Habíamos de llegar a un poblado cercano hacia el final del día. Cuando llegamos al pequeño pueblo, llamado Lossdal, el capitán sostuvo una charla con el anciano de la aldea, quien le informó que otro trol, junto a una banda de los malditos orcos, habían estado rondando el lugar y que a más de un solitario viajero habían capturado, degollado y engullido. La sola mención de orcos que se alimentaban de hombres causó impresión general entre los montaraces a tal punto en que varios rehusaron la buena sopa que las mujeres más experimentadas ofrecían para la noche por temor al desperdicio en un ataque incontrolado de asco en el que devolvieran a la tierra todo lo que hubiesen cenado. Debo ser humilde y admitir que la cena estuvo excelente incluso para el paladar élfico. Mi presencia causaba sensación en toda la aldea, y cuando nos sentamos en el salón común para un merecido descanso no fueron pocos los que deseaban charlar conmigo muy a mi pesar.

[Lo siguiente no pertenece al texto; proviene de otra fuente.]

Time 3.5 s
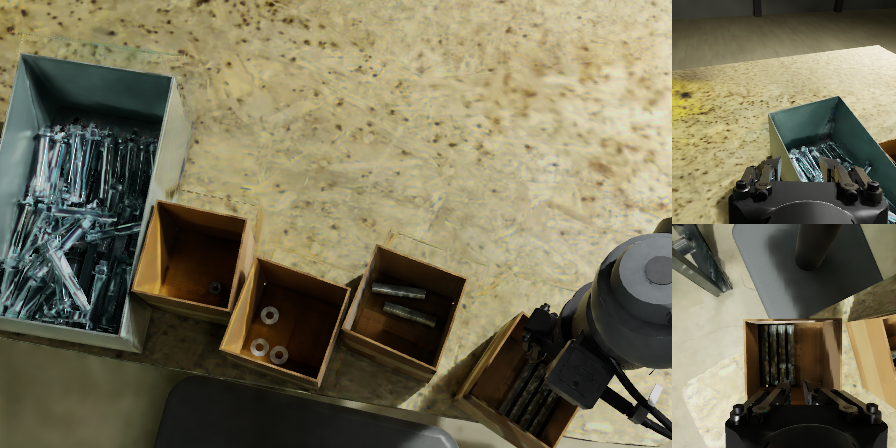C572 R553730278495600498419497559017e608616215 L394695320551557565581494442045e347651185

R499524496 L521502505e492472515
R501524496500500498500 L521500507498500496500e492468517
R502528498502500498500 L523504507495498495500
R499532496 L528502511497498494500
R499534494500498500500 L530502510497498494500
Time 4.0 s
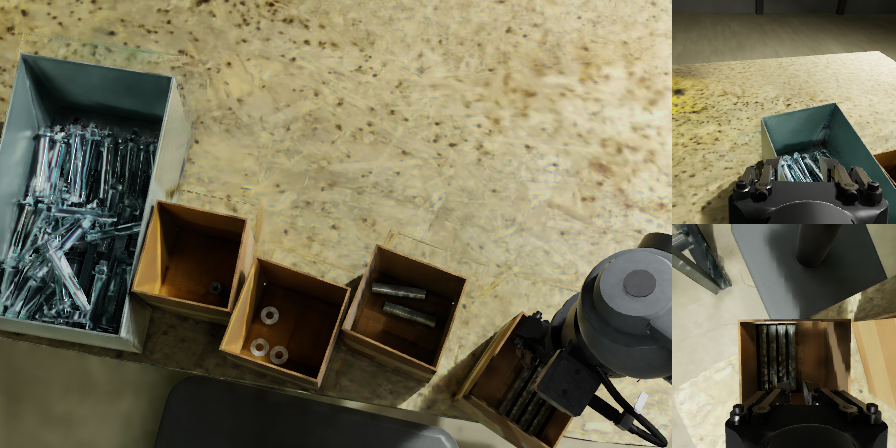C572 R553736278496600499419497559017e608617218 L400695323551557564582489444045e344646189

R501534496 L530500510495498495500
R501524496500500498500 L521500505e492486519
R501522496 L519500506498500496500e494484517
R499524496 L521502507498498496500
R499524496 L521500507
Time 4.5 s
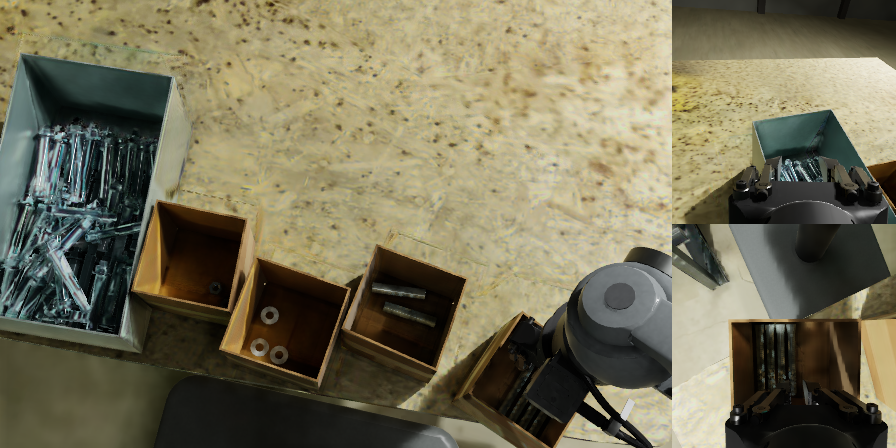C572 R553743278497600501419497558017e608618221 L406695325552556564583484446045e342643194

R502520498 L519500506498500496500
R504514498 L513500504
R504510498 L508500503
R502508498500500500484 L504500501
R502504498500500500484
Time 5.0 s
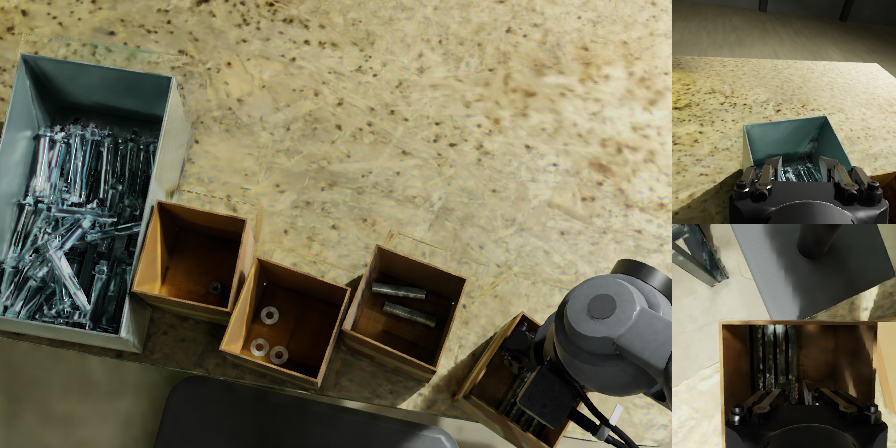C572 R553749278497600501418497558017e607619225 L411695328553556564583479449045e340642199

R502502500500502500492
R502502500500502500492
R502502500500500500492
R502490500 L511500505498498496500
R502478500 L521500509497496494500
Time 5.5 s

-Vamos –decía Damrod-, eres todo un elfo, ve y complácenos a nosotros los simples mortales.

-Gracias por el apoyo –respondía yo.

-Ir anírag.

La noche trajo consigo viento helado bajado de la montaña y un curioso episodio en donde me enteré de algo totalmente ajeno a nuestra misión. Ya con el fuego a punto de morir, me encontraba dispuesto a arrojar unos leños más a las llamas cuando sin querer pisé la mano de uno de los montaraces, llamado Mablung. Despertar y desenvainar una brillante daga fue todo un solo movimiento pero rápidamente me retiré de su alcance. El montaraz, en vez de soltar un justo enfado hacia mi descuido (excesivamente poco común entre los elfos, según alguien más), sonrió y me deseó buenas noches en la noble. Yo repliqué de igual forma pero cometí la ligera imprudencia de olvidar por un momento el agotamiento del hombre y le rogué que me aclarara una duda que había cargado conmigo desde el momento en que conocí a Damrod, el montaraz.

Extraño, lo sé, pero el cansancio entumece un poco la mente.

-De ti, que eres su amigo, quisiera saber algo: ¿Cómo es que Damrod habla con tanta facilidad la lengua gris si no ha tenido nunca contacto con uno de nosotros?

De inmediato me percaté que sonaba ridículo: En la noche sin estrellas, con alguien a quien había despertado de manera brusca, haciendo preguntas intrascendentes. Vaya elfo.

Muchas veces he reflexionado acerca de la manera en que llegué a saber esa mujer, y siempre he concluido que fue debido a simples actos de inusual torpeza que me llevaron a ello. Sé que Mablung debió haber encontrado muy rara mi pregunta y no estoy seguro de que yo hubiese podido no hacer una mueca de exasperación ante ella en medio de la helada noche. Pero haciendo gala de nobleza Mablung dijo con un bostezo: -Qué, ¿no lo sabes?

-No, señor, de lo contrario no te importunaría ahora.

Mablung rió calladamente.

-El compañero Damrod, ese mismo que habla cuando debe y las pocas veces que lo desea, ese mismo que es capaz de mostrar desdén incluso hacia uno de los de la raza noble, está perdidamente enamorado de una mujer en la torre de la guardia, en nuestra amada Minas Tirith. Ella habla también de manera muy hermosa la hermosa lengua noble y él aprendió de ella a fuerza de complacerle en todo. Lo digo, no porque sea algo que todos hemos oído por chisme, sino porque muchos le hemos oído hablar en sueños, musitando versos en élfico y llamándola discretamente.

Lo que siguió no fue mucho más que agradecerle e instarle a que regresara a dormir. Así que mi amigo el montaraz estaba enamorado.

Fue como dijo Mablung, cuyo nombre me traía distantes, hermosos y terribles recuerdos. Durante la noche escuché débilmente a Damrod musitar, una y otra vez una palabra. No entendí al principio, pero la impresión que me causó, aunque entonces no hubiese comprendido aún, continúa; le escuchaba pronunciar y pronunciar Otoño, Otoño

Sólo el tiempo me diría que significaba esto.